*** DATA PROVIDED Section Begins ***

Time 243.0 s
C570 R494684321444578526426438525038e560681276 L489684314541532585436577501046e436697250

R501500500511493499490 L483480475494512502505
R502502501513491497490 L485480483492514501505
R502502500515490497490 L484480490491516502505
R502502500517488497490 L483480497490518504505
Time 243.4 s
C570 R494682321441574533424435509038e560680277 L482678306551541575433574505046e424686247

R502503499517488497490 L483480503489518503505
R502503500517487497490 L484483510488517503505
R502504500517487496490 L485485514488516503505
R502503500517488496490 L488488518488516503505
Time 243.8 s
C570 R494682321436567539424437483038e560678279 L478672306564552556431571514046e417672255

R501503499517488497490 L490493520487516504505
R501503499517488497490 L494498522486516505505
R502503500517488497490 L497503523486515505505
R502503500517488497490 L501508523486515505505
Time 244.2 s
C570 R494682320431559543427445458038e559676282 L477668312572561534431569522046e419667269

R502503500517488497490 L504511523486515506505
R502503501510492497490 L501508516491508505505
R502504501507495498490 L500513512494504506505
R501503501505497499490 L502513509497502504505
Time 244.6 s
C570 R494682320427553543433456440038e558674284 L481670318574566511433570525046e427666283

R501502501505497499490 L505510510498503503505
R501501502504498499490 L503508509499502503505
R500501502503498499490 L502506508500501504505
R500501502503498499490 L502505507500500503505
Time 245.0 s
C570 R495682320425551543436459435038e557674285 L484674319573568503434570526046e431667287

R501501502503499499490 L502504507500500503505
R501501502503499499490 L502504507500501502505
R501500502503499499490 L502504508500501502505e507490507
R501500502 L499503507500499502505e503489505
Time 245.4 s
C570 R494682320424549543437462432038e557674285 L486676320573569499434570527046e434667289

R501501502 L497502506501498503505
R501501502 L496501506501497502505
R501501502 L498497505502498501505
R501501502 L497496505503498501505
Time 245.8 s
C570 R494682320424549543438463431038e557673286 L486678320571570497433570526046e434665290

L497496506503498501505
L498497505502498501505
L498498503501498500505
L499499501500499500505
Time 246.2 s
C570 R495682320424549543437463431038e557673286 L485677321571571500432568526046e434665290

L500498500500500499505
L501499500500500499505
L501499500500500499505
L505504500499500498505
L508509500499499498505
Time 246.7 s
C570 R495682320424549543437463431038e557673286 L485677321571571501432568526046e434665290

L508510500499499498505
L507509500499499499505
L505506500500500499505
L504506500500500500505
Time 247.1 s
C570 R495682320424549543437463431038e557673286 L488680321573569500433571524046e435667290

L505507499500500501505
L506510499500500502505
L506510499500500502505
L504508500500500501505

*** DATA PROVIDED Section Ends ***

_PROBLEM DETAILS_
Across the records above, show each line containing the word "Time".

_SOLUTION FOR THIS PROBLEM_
Time 243.0 s
Time 243.4 s
Time 243.8 s
Time 244.2 s
Time 244.6 s
Time 245.0 s
Time 245.4 s
Time 245.8 s
Time 246.2 s
Time 246.7 s
Time 247.1 s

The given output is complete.